Court Opinion

ID: 8450737
Source: CourtListenerOpinion
Date Created: 2022-11-05 01:10:26.630348+00
Date Added: 2024-06-11T16:48:59.319642
License: Public Domain

SUMMARY ORDER
(Redacted Version)
ON CONSIDERATION WHEREOF, IT IS HEREBY ORDERED, ADJUDGED, AND DECREED that the judgment of said district court be and it hereby is AFFIRMED.
Plaintiff-appellant Predrag Cicvara (“Cicvara”) appeals from a judgment entered on November 30, 2011 dismissing his complaint. By order dated November 22, 2011, the district court granted summary judgment in favor of defendants-appellees, Gillette Co., Proctor & Gamble Co. (collectively “the Company” or “Gillette”), finding as a matter of law that the Company’s decision that Cicvara had engaged in “gross misconduct” was not arbitrary or capricious.
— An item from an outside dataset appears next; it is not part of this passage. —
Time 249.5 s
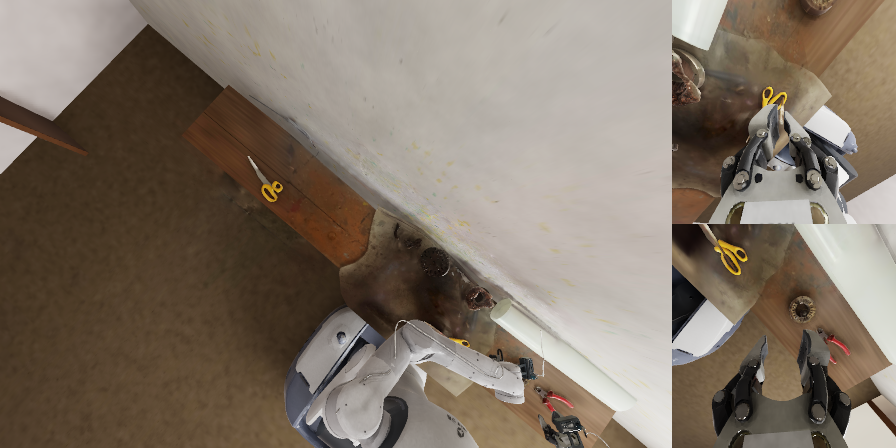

We assume the parties’ familiarity with the underlying facts, procedural history, and specification of issues for review.
Whether we review the district court’s decision de novo or for abuse of discretion, we reach the same conclusion. [Text Redacted] The district court was [Text Redacted] correct to find, “[o]n the basis of the evidence presented, no rational trier of fact could find that Gillette failed to exercise its discretion reasonably and in good faith.” Id. at *6.
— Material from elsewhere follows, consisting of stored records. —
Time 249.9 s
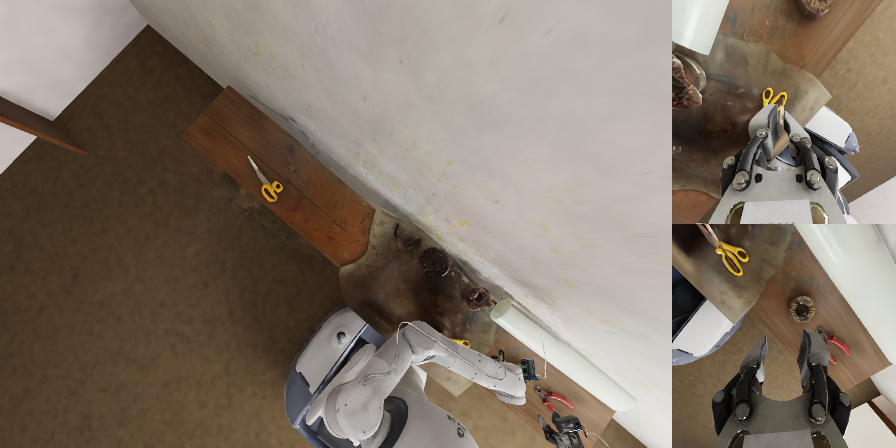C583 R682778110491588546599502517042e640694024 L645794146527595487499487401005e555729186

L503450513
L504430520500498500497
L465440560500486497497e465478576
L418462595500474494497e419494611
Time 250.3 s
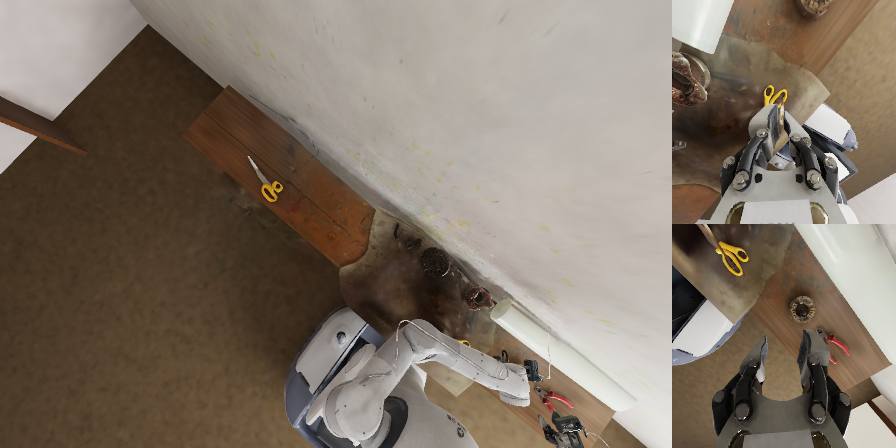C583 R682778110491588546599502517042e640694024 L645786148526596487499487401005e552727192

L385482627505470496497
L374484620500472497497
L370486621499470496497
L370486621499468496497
Moreover, Cicvara’s brief on appeal fails to comply with the requirements of Fed. R.App. P. 28(a). See Ernst Haas Studio, Inc. v. Palm Press, Inc., 164 F.3d 110, 112 (2d Cir.1999) (per curiam). Among its numerous deficiencies, appellant’s brief lacks a 1) complete table of authorities, 2) jurisdictional statement, 3) statement of issues, 4) statement of the case, 5) statement of the facts, 6) summary of the argument, and most importantly 7) any argument whatsoever. As appellees state, “appellant has not even clearly framed for this Court the issue on appeal.” More fundamentally he fails to state a cogent argument. To make a legal argument is “to advance one’s contentions by connecting law to facts,” Sioson v. Knights of Columbus, 303 F.3d 458, 460 (2d Cir.2002) (per curiam), yet in the argument section of Cicvara’s brief there is not one fact, or supposed fact, connected to any legal argument. See Fed. R.App. P. 28(a)(9)(A) (“[T]he argument ... must contain ... the appellant’s contentions, and the reasons for them, with citations to the authorities and parts of the record on which the appellant relies.”) (emphasis added).
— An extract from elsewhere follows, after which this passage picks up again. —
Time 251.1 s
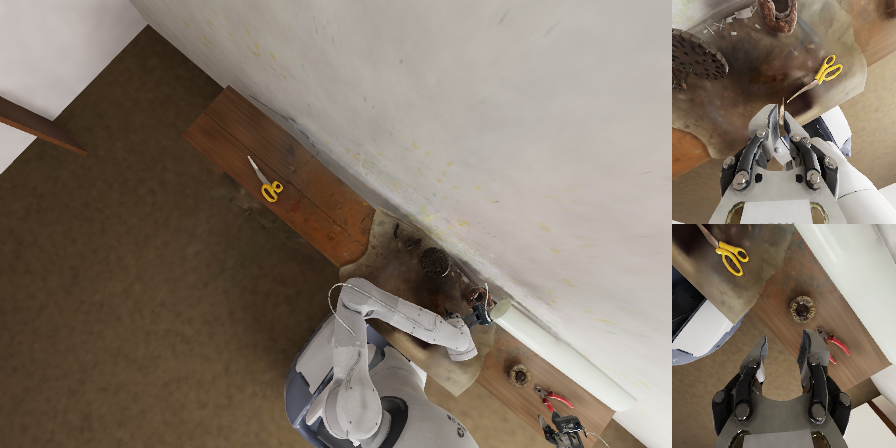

Indeed, appellant’s brief is tantamount to an “invitation [for us] to scour the record, research any legal theory that comes to mind, and serve generally as an advocate for appellant.” Ernst Haas, 164 F.3d at 112. As we declined to do so in Ernst Haas and Sioson, similarly, we will not do so here. “Nor will we take the absence of an argument on appeal as an invitation to dig up and scrutinize anew the memorandum in opposition to summary judgment that Appellant submitted to the court be*29low.” Sioson, 308 F.3d at 460. Although “we may overlook a litigant’s failure properly to present an issue on appeal in unusual circumstances, one being where manifest injustice would otherwise result,” Id. citing Fed. R.App. P. 28, we choose not to do so here.
We find the Appellant’s remaining arguments to be without merit. Accordingly, the judgment of the district court hereby is AFFIRMED.